There are more shamblers climbing the hill now. That one in the dress has found my tree. Staring up at me with faded grey eyes, her mouth opening and closing like a fish, she stretches her rotting arms towards me. It’s as if she wants my embraces, as if her soul and body were possessed of a passion for me.
Putting her and the others out of my mind, I turn my binoculars toward the now darkened western sky. I know it’s there, and yet my stomach tightens with anticipation waiting for that flash. Do I dare look away a moment, a quick check of my watch? My contorting gut struggles against these anxious terrors. Finally, I find its faint silhouette against the black sky, an old radio tower.

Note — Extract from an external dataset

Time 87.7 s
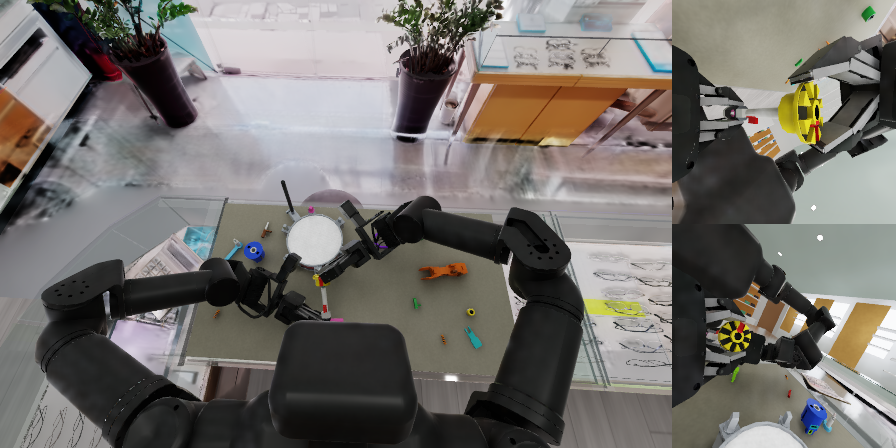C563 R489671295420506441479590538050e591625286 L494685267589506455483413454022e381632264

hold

Half eaten, my frozen blood mixing with the surrounding snow, I lay paralyzed in agony. For three months I had held up, watching the town through my window, and the world through the television. No answers, no slow spreading plague like the movies: One day the world was suddenly half filled with people who wanted to eat the other half. Then finally, on the same day no less, the power failed, and I was out of food.
I didn’t know if there was anyone left in my town, if there was anyone I could go to for help, but I was hungry, cold, and it was the middle of winter. Waiting for those few precious hours of sunlight, I broke from my hiding place, scampering like a rat toward the grocery store. I was already used to their photophobia, planning on it. But you see, they were hungry too. Before I had made it out of the alley, they started calling.
And that’s how I found out I was in Hell. I waited to die, or to turn into one of them, but there was no release. The snow fell, burying me that winter. The snow melted, and from my icy cocoon I emerged whole. It wasn’t long after that when I met her.